Two of the most exciting stars in the UFC lost last night, badly. Don Rowe describes what happened and pays homage to the omnipotent power of chaos in the sport of sanctioned violence.
If UFC president Dana White had any hair left on his shining bald dome, it would have been violently pulled out by the roots last night when Nate Diaz wrung the neck of Conor ‘The Golden Goose’ McGregor.
Things were already looking grim for the UFC when Holly Holm was choked unconscious in the fifth round by perennial contender Miesha ‘Cupcake’ Tate. As the revenue stream from an eventual Rousey rematch was cut-off like the blood to Holm’s brain, White and Co. would have consoled themselves that at least there was one blonde-haired, white-skinned moneymaker left on top.
They had every reason to be confident.
Riding high on a 15 fight win streak with 13 knockouts and a submission, McGregor had looked almost immortal for half a decade, breaking necks and cashing cheques like Ronda Rousey on steroids. Hell, at Rousey’s last fight in November, the Etihad stadium in Melbourne was replete with Irish tricolours and bearded McGregor lookalikes despite The Notorious being on the other side of the planet.
Opposite McGregor, Nate Diaz was the sacrificial lamb. Tough enough to take a few shots and make a fight of it, but ultimately too slow, too weak and too much of a target to pose much of a threat to MMA’s first million dollar man. Plus, coming into the fight on ten days notice, Diaz barely had a chance to lace up his sparring gloves before it was time to throw down for real in front of the baying Irish hordes.
From the opening bell, it looked like another early night for McGregor. Working predominately off the left-hand, his most powerful, McGregor cracked Diaz with straight shots, hooks and even a sneaky uppercut that had the bigger man cut badly and spraying blood just over halfway through the round. Diaz had his moments, landing several stiff jabs and even a couple of uncharacteristic kicks, but it was McGregor throwing heat and doing damage.
Coming into round two, it was more of the same from McGregor, slinging full-power shots at Diaz and continuing to work on his cut and bruised eye. The bleeding worsened, and Diaz looked at risk of losing via a doctor-enforced stoppage.
But then it happened: an open-hand slap followed by an aggressive ‘what?!’ by Diaz. Anyone who’s followed the Diaz brothers knows that when they start to strut on fools, shit is about to get serious.

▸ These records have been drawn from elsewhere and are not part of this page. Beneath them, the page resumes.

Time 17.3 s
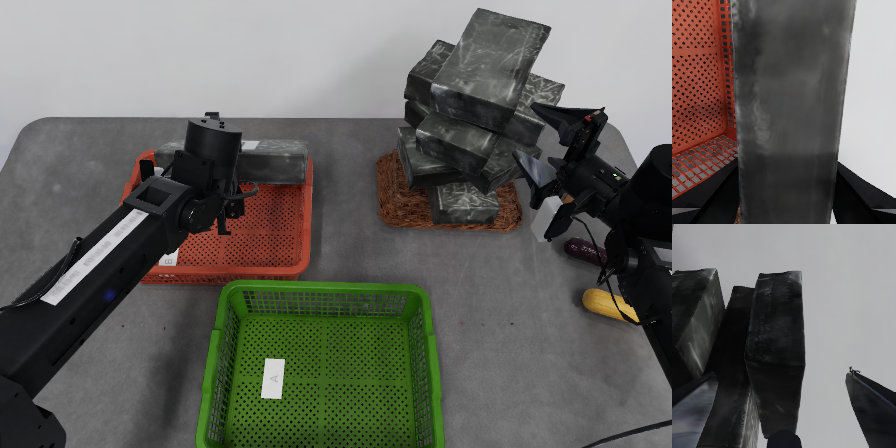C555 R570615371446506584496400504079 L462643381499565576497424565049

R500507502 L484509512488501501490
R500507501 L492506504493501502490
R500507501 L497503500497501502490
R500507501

Almost immediately, a stiff one-two combination to the chin had McGregor moving backwards. Another slap. Another right-hand on the button. Diaz flurried, pressing into McGregor and wiping his blood across the shorter man’s torso. Diaz pinned McGregor’s head against the cage using his own face and fired several left hooks. A knee to the body, more left hands and the fighters moved back to the centre of the cage.

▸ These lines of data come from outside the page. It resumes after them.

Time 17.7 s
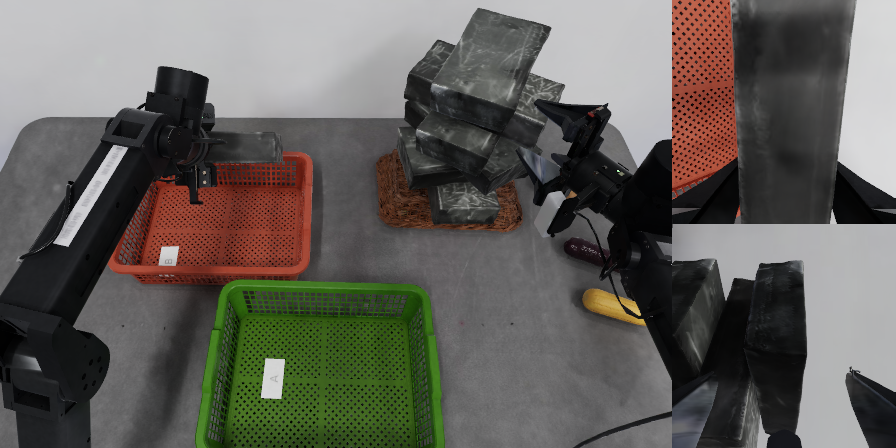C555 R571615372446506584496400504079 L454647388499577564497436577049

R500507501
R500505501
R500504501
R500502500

A few more hard punches from Diaz and McGregor shot for a desperation tackle, trying to staunch the flow of unanswered punches to the head. The fight could have been stopped here, anything further was a formality, as the blackbelt Diaz sprawled, reversed the position, slapped McGregor around a bit and proceeded to choke him into submission.
Arms raised, blood streaming from his face, Diaz screamed at the cameras. “Stockton motherfucker, what?!”
It’s safe to say the UFC brass suffered an incredible series of spontaneous intestinal herniations at the sight. Ronda Rousey, Holly Holm, Conor McGregor; the great white hopes of the UFC all soundly finished in fights they were supposed to win within six months of each other.
On the verge of a mainstream breakthrough, the chaotic essence of sanctioned cage violence proved once again the only constant in MMA.
Judging by the reaction online, there was some serious cognitive dissonance experienced in the immediate aftermath of the fight. But not, however, by the veteran Nate Diaz.
“You just shook up the world, how does that feel?” asked colour commentator Joe Rogan in the post-fight interview.
“Hey, I’m not surprised motherfuckers,” said Diaz.